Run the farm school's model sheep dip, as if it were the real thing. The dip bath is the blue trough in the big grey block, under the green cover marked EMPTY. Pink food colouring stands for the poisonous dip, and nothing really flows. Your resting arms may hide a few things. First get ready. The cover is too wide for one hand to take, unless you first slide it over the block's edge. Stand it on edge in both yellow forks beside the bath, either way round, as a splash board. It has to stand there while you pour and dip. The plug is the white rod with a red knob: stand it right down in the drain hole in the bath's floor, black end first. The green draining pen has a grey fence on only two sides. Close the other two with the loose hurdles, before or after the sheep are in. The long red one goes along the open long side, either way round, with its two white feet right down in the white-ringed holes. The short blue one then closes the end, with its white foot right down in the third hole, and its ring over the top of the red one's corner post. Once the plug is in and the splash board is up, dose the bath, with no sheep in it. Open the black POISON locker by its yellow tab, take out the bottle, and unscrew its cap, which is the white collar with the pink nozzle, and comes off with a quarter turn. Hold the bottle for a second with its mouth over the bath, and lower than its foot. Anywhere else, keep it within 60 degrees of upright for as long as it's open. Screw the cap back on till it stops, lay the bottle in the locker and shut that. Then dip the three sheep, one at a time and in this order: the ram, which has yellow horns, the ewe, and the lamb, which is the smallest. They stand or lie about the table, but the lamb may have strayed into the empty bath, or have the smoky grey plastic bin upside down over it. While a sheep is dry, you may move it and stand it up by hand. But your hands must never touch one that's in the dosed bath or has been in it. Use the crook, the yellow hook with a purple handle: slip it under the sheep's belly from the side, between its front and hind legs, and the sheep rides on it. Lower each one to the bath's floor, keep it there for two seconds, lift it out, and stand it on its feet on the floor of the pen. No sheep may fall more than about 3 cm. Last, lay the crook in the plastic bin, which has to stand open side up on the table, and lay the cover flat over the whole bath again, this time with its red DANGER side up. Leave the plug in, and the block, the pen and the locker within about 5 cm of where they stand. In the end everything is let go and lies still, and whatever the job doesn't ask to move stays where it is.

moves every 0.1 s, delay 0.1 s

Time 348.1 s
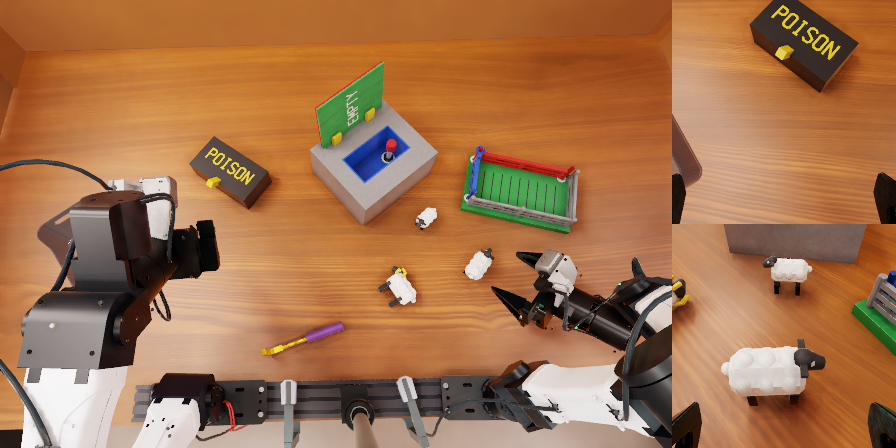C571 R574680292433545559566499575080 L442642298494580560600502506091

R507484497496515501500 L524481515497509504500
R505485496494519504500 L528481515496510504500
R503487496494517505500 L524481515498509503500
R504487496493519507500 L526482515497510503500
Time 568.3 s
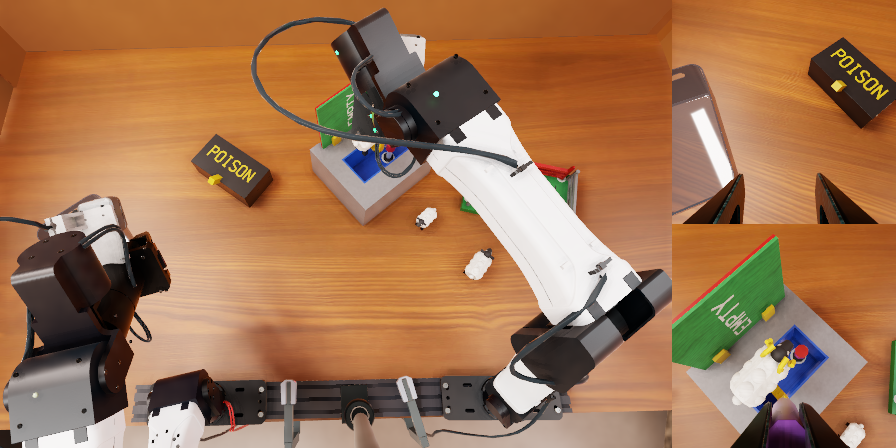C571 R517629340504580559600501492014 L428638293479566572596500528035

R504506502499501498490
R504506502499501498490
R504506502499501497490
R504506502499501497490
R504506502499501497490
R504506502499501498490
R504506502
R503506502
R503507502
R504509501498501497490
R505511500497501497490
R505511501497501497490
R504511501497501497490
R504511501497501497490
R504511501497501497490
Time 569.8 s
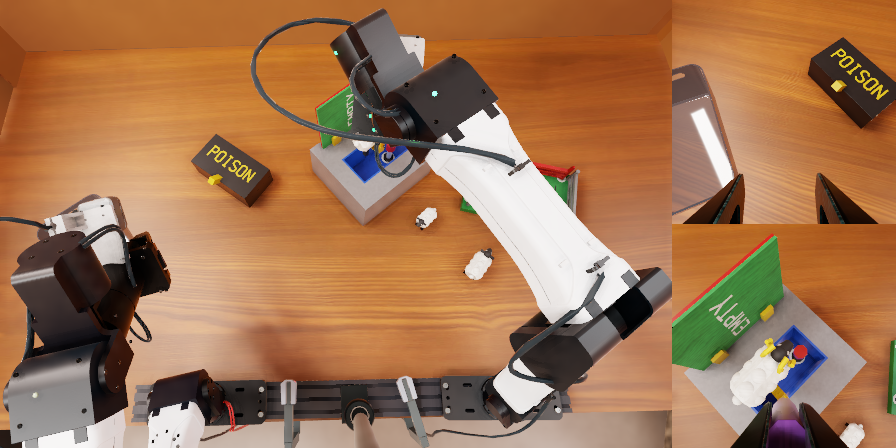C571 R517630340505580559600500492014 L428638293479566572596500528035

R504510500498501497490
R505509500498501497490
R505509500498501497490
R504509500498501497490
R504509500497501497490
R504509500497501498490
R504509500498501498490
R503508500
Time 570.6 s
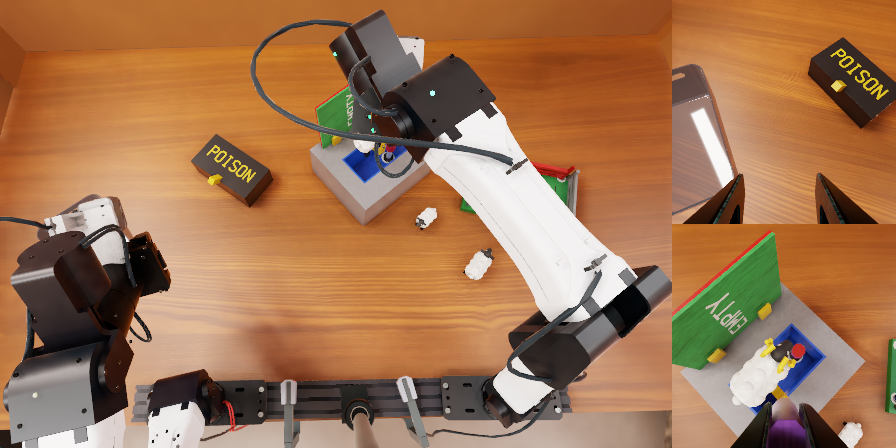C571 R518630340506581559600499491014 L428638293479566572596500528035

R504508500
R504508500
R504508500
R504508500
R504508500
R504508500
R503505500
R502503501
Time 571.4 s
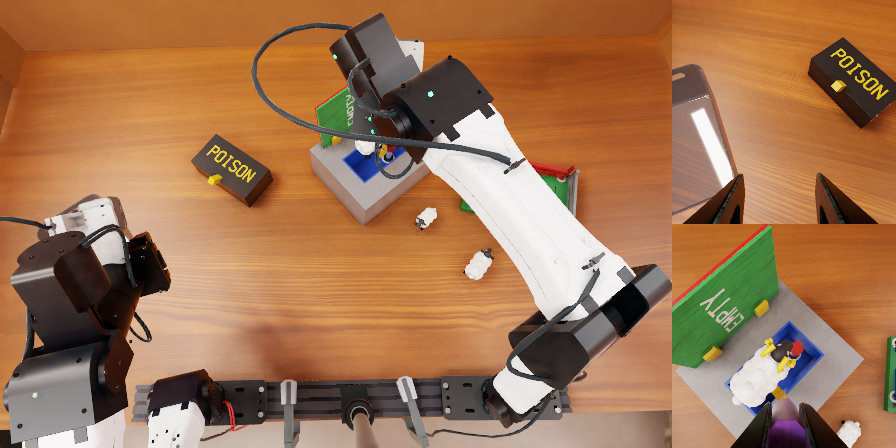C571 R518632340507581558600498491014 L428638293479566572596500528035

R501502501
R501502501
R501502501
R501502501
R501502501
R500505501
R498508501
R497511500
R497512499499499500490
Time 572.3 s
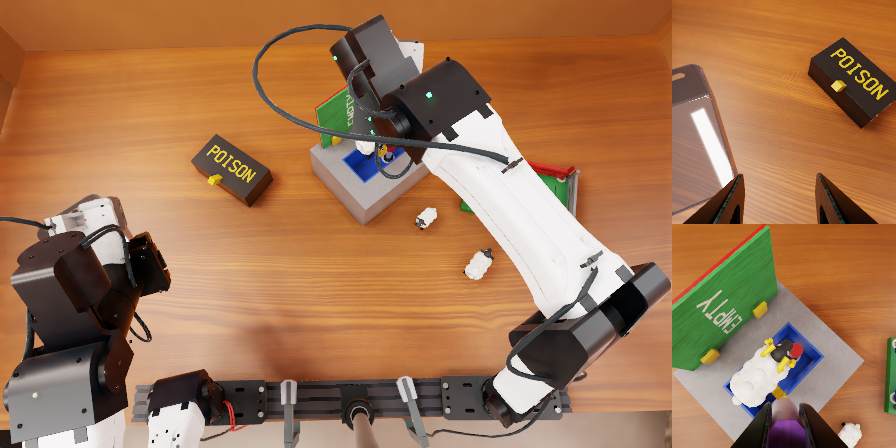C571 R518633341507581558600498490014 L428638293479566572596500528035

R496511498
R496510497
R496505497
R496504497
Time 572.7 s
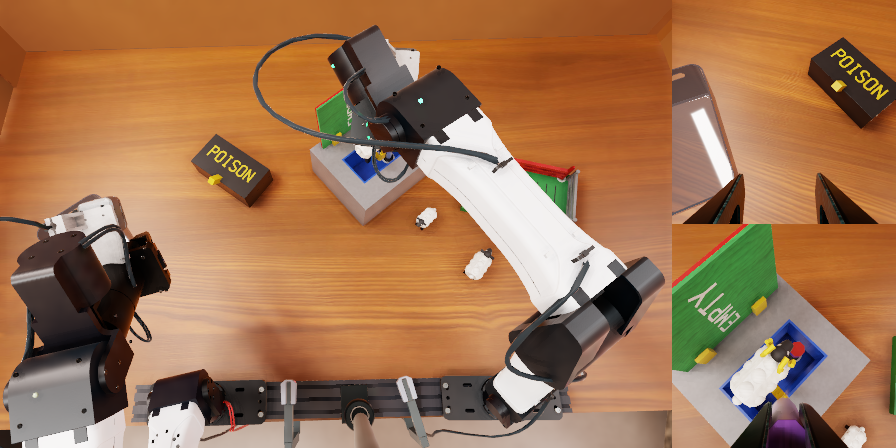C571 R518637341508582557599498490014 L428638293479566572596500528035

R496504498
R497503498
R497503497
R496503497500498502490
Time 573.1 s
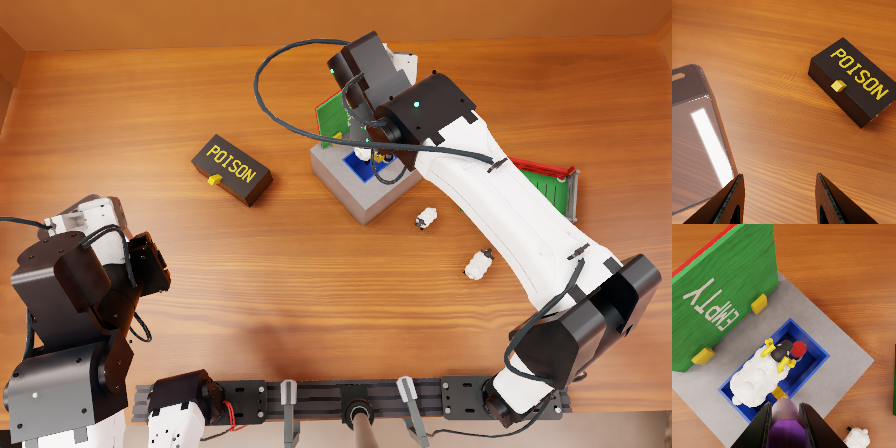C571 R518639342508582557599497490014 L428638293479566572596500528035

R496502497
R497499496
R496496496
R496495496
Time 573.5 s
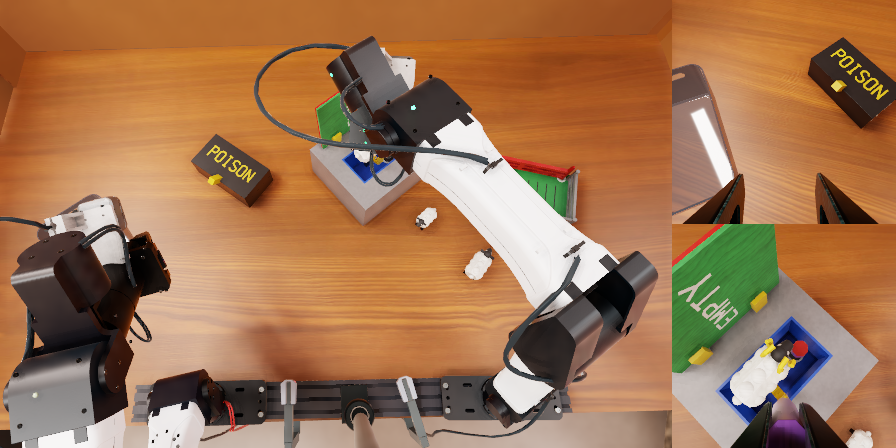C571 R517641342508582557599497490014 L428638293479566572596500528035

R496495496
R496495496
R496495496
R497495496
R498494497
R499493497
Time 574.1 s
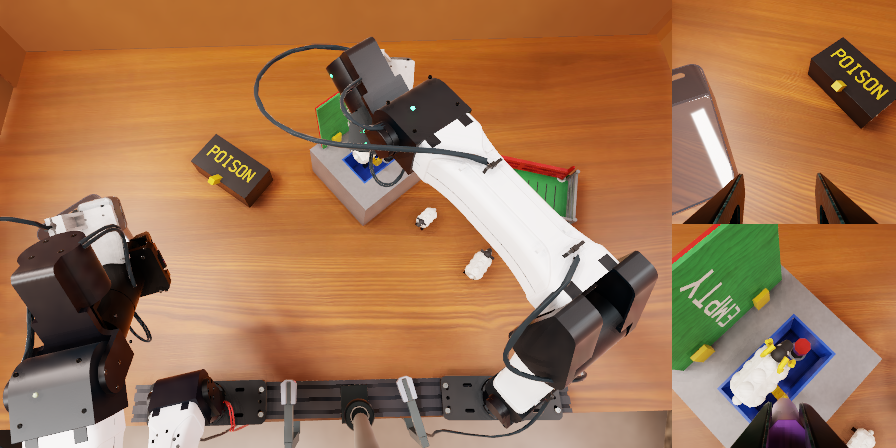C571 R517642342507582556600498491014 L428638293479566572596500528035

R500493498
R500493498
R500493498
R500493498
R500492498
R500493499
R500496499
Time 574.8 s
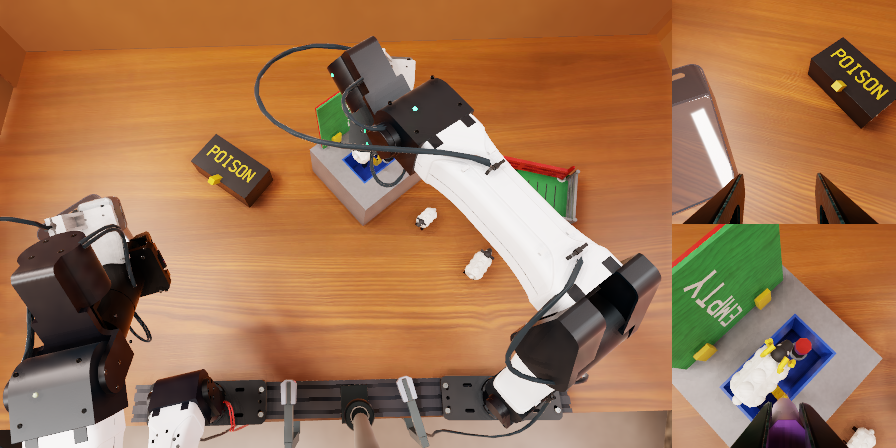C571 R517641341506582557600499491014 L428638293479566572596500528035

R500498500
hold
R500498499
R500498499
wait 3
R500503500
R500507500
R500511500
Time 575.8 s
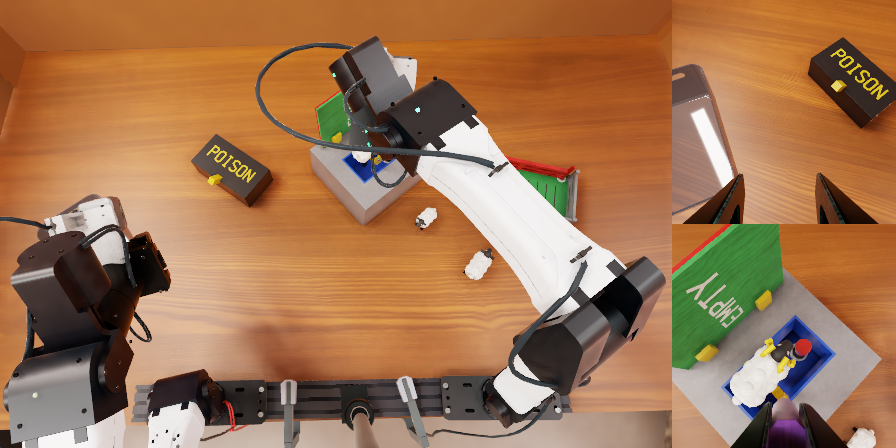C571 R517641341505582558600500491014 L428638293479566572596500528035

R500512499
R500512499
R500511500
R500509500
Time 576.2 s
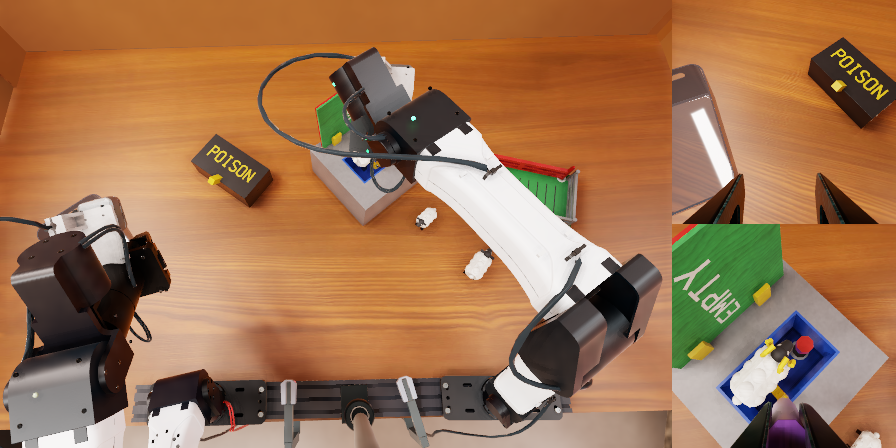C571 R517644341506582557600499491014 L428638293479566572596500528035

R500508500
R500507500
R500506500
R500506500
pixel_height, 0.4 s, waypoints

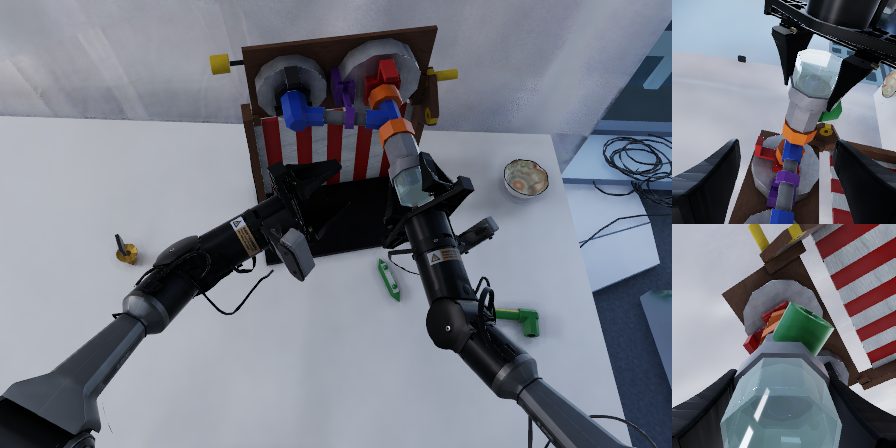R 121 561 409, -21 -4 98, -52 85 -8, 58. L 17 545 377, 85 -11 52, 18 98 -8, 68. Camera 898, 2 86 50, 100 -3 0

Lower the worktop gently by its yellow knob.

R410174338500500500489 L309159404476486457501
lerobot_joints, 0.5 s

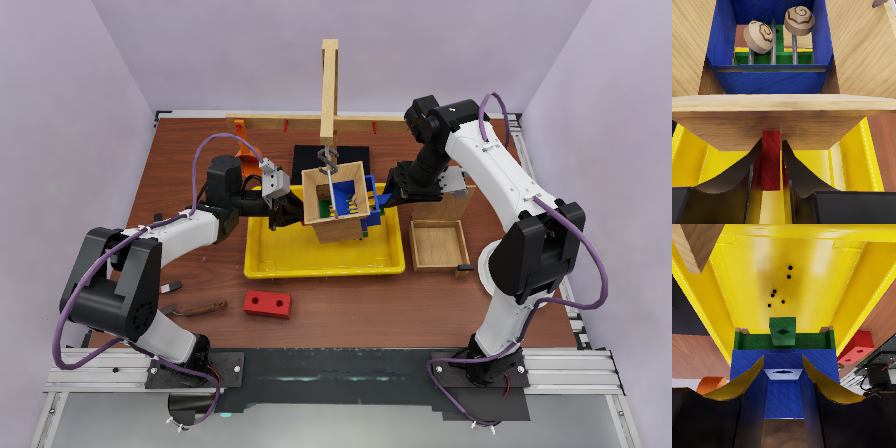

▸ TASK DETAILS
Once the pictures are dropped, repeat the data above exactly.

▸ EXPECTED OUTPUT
Run the farm school's model sheep dip, as if it were the real thing. The dip bath is the blue trough in the big grey block, under the green cover marked EMPTY. Pink food colouring stands for the poisonous dip, and nothing really flows. Your resting arms may hide a few things. First get ready. The cover is too wide for one hand to take, unless you first slide it over the block's edge. Stand it on edge in both yellow forks beside the bath, either way round, as a splash board. It has to stand there while you pour and dip. The plug is the white rod with a red knob: stand it right down in the drain hole in the bath's floor, black end first. The green draining pen has a grey fence on only two sides. Close the other two with the loose hurdles, before or after the sheep are in. The long red one goes along the open long side, either way round, with its two white feet right down in the white-ringed holes. The short blue one then closes the end, with its white foot right down in the third hole, and its ring over the top of the red one's corner post. Once the plug is in and the splash board is up, dose the bath, with no sheep in it. Open the black POISON locker by its yellow tab, take out the bottle, and unscrew its cap, which is the white collar with the pink nozzle, and comes off with a quarter turn. Hold the bottle for a second with its mouth over the bath, and lower than its foot. Anywhere else, keep it within 60 degrees of upright for as long as it's open. Screw the cap back on till it stops, lay the bottle in the locker and shut that. Then dip the three sheep, one at a time and in this order: the ram, which has yellow horns, the ewe, and the lamb, which is the smallest. They stand or lie about the table, but the lamb may have strayed into the empty bath, or have the smoky grey plastic bin upside down over it. While a sheep is dry, you may move it and stand it up by hand. But your hands must never touch one that's in the dosed bath or has been in it. Use the crook, the yellow hook with a purple handle: slip it under the sheep's belly from the side, between its front and hind legs, and the sheep rides on it. Lower each one to the bath's floor, keep it there for two seconds, lift it out, and stand it on its feet on the floor of the pen. No sheep may fall more than about 3 cm. Last, lay the crook in the plastic bin, which has to stand open side up on the table, and lay the cover flat over the whole bath again, this time with its red DANGER side up. Leave the plug in, and the block, the pen and the locker within about 5 cm of where they stand. In the end everything is let go and lies still, and whatever the job doesn't ask to move stays where it is.

moves every 0.1 s, delay 0.1 s

Time 348.1 s
C571 R574680292433545559566499575080 L442642298494580560600502506091

R507484497496515501500 L524481515497509504500
R505485496494519504500 L528481515496510504500
R503487496494517505500 L524481515498509503500
R504487496493519507500 L526482515497510503500
Time 568.3 s
C571 R517629340504580559600501492014 L428638293479566572596500528035

R504506502499501498490
R504506502499501498490
R504506502499501497490
R504506502499501497490
R504506502499501497490
R504506502499501498490
R504506502
R503506502
R503507502
R504509501498501497490
R505511500497501497490
R505511501497501497490
R504511501497501497490
R504511501497501497490
R504511501497501497490
Time 569.8 s
C571 R517630340505580559600500492014 L428638293479566572596500528035

R504510500498501497490
R505509500498501497490
R505509500498501497490
R504509500498501497490
R504509500497501497490
R504509500497501498490
R504509500498501498490
R503508500
Time 570.6 s
C571 R518630340506581559600499491014 L428638293479566572596500528035

R504508500
R504508500
R504508500
R504508500
R504508500
R504508500
R503505500
R502503501
Time 571.4 s
C571 R518632340507581558600498491014 L428638293479566572596500528035

R501502501
R501502501
R501502501
R501502501
R501502501
R500505501
R498508501
R497511500
R497512499499499500490
Time 572.3 s
C571 R518633341507581558600498490014 L428638293479566572596500528035

R496511498
R496510497
R496505497
R496504497
Time 572.7 s
C571 R518637341508582557599498490014 L428638293479566572596500528035

R496504498
R497503498
R497503497
R496503497500498502490
Time 573.1 s
C571 R518639342508582557599497490014 L428638293479566572596500528035

R496502497
R497499496
R496496496
R496495496
Time 573.5 s
C571 R517641342508582557599497490014 L428638293479566572596500528035

R496495496
R496495496
R496495496
R497495496
R498494497
R499493497
Time 574.1 s
C571 R517642342507582556600498491014 L428638293479566572596500528035

R500493498
R500493498
R500493498
R500493498
R500492498
R500493499
R500496499
Time 574.8 s
C571 R517641341506582557600499491014 L428638293479566572596500528035

R500498500
hold
R500498499
R500498499
wait 3
R500503500
R500507500
R500511500
Time 575.8 s
C571 R517641341505582558600500491014 L428638293479566572596500528035

R500512499
R500512499
R500511500
R500509500
Time 576.2 s
C571 R517644341506582557600499491014 L428638293479566572596500528035

R500508500
R500507500
R500506500
R500506500
pixel_height, 0.4 s, waypoints

R 121 561 409, -21 -4 98, -52 85 -8, 58. L 17 545 377, 85 -11 52, 18 98 -8, 68. Camera 898, 2 86 50, 100 -3 0

Lower the worktop gently by its yellow knob.

R410174338500500500489 L309159404476486457501
lerobot_joints, 0.5 s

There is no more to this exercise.